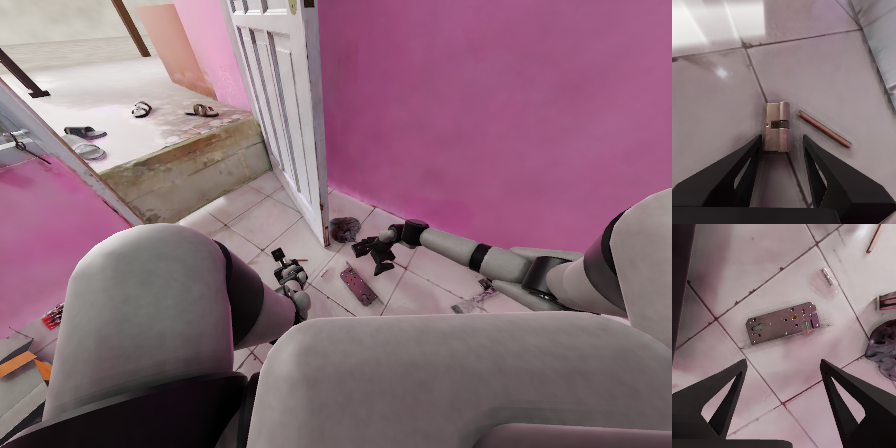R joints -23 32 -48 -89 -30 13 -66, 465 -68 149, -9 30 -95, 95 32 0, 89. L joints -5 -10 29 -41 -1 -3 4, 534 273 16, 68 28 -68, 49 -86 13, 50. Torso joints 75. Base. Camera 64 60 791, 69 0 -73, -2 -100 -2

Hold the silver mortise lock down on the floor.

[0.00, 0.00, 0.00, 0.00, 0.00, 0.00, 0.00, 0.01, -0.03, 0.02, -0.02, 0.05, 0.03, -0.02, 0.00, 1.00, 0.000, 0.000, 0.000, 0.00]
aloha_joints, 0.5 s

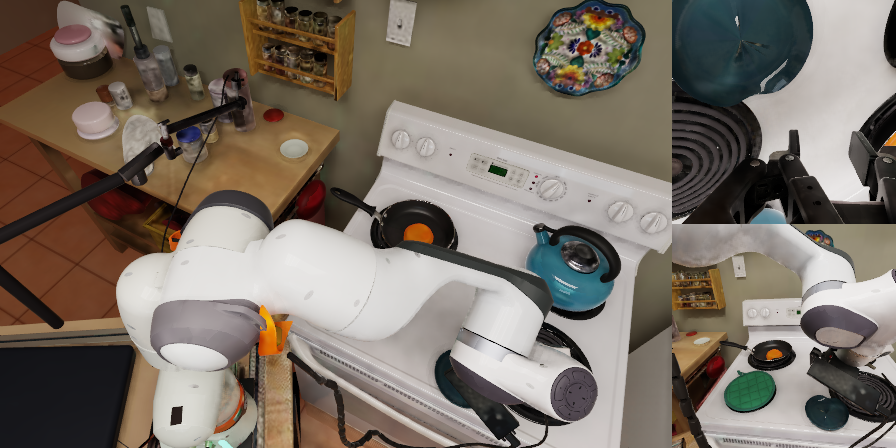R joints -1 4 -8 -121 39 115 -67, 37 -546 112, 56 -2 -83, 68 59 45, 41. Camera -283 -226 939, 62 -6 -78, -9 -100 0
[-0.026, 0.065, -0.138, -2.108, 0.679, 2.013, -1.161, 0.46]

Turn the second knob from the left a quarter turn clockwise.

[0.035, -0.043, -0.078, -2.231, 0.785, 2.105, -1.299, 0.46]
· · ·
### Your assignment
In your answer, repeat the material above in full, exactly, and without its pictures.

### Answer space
R joints -23 32 -48 -89 -30 13 -66, 465 -68 149, -9 30 -95, 95 32 0, 89. L joints -5 -10 29 -41 -1 -3 4, 534 273 16, 68 28 -68, 49 -86 13, 50. Torso joints 75. Base. Camera 64 60 791, 69 0 -73, -2 -100 -2

Hold the silver mortise lock down on the floor.

[0.00, 0.00, 0.00, 0.00, 0.00, 0.00, 0.00, 0.01, -0.03, 0.02, -0.02, 0.05, 0.03, -0.02, 0.00, 1.00, 0.000, 0.000, 0.000, 0.00]
aloha_joints, 0.5 s

R joints -1 4 -8 -121 39 115 -67, 37 -546 112, 56 -2 -83, 68 59 45, 41. Camera -283 -226 939, 62 -6 -78, -9 -100 0
[-0.026, 0.065, -0.138, -2.108, 0.679, 2.013, -1.161, 0.46]

Turn the second knob from the left a quarter turn clockwise.

[0.035, -0.043, -0.078, -2.231, 0.785, 2.105, -1.299, 0.46]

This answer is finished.